Il suo ufficio era quanto di più minimalista ci potesse essere al mondo. Pareti bianche, una scrivania nera, una sedia dello stesso colore e dal design geometrico, poche luci al neon posizionate però nei punti giusti. Sopra la scrivania una sola cartella in pelle, ovviamente nera, con un mucchio di fogli immacolati dentro e una stilografica Dupont al suo fianco, poi un notebook con tappetino e mouse, ancora neri. L’uscio del suo ufficio rimaneva sempre chiuso, così da evitargli di entrare anche solo in contatto visivo con il suo assistente che, a proposito, aveva il comune nome di Roberto, il quale passava la giornata a semplificare gli obblighi del suo datore di lavoro e a intuire i suoi desideri… qualunque essi fossero. Un enorme pompa di calore scaldava l’ufficio di Ávido. Anche tutte le altre stanza, qualunque esse fossero, ne avevano una, ma per ordine suo, rimanevano spente 24 su 24. E guai a provare ad accenderle, perché si pensa meglio a mente e corpo freddi. Così, gli impiegati di Ávido battevano i denti, mentre lui se ne stava in t-shirt aderente al calduccio tropicale. Quel giorno però, faceva così freddo che Roberto era costretto a lavorare con una sciarpa Versace stretta attorno al collo e, quando era talmente intirizzito da credere che le dita gli stessero andando in cancrena, provava a scaldarle battendo più velocemente sui tasti della tastiera del suo computer.

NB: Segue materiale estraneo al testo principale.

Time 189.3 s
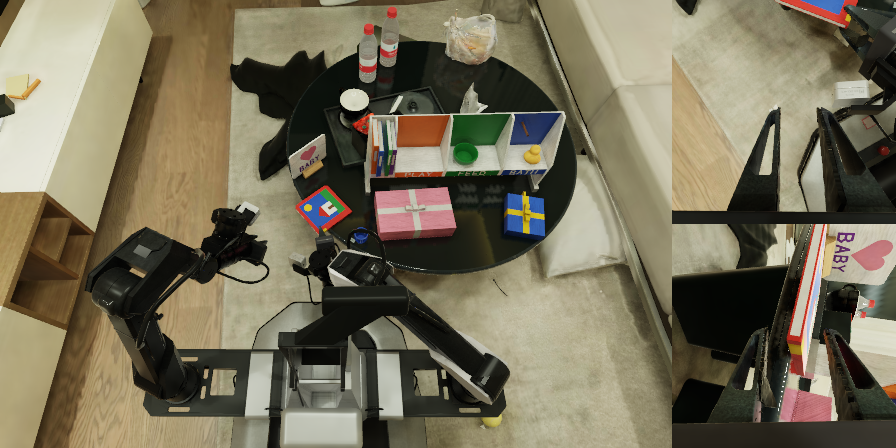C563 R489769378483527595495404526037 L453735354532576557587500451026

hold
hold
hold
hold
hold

Ávido si era appena seduto alla scrivania quando avvertì l’aria gelida delle altre stanze entrare nel suo ufficio. Qualcuno aveva aperto la porta.

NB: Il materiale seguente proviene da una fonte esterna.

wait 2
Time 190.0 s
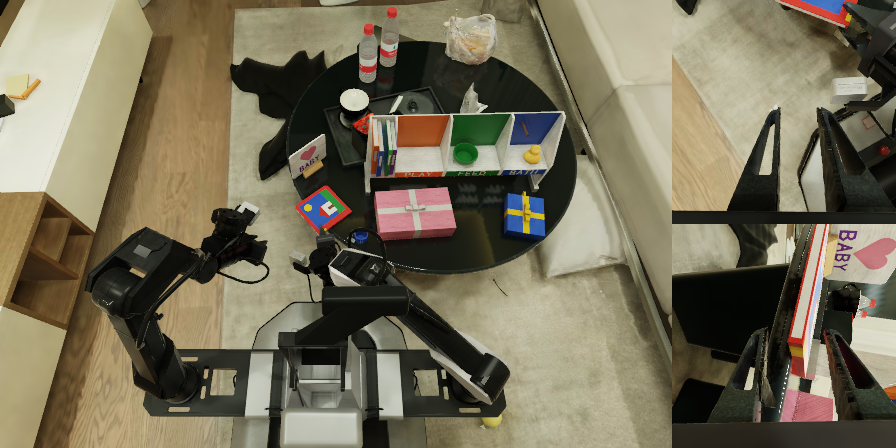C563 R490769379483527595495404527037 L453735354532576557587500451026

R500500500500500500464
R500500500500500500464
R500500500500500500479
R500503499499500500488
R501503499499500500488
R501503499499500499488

«Buon Natale, Esty! Che Armani ti benedica!», esclamò una voce allegra.
Era Andrea, il cugino italiano del giovane stilista, che passava a fargli gli auguri, pur non avendo dubbi sull’accoglienza che gli sarebbe stata riservata.
«Com’è che si dice in quel racconto orribile di Dickens? Ah! Bubbole!», borbottò infatti Ávido «Chiudi la porta, piuttosto… E poi, parlo con te di Dickens, quando l’unica cosa che capisci di quel cognome è il dick dell’inizio?»
Il giovanotto aveva il volto acceso dalla camminata nello smog e il suo sguardo brillava comunque di entusiasmo nel vedere il cugino.
«Il Natale sarebbe una sciocchezza, Esty?», sorrise sedendosi sulla scrivania del cugino, fra l’altro proprio dove c’era il mouse del suo computer «Come puoi dire una cosa del genere?»
«Posso, eccome! E poi ti sei seduto sul mio mouse!»
«Non sembra lamentarsi il tuo mouse… E neanche io mi lamento…»
«Sei repellente. E comunque il Natale è un giorno come un altro. Tu che motivo hai di essere tanto allegro? Sei sempre la solita povera scema, oggi come ieri».
«Non si dovrebbe avere un bastone in culo anche a Natale… A meno che quel bastone non sia proprio l’albero di Natale», replicò Andrea.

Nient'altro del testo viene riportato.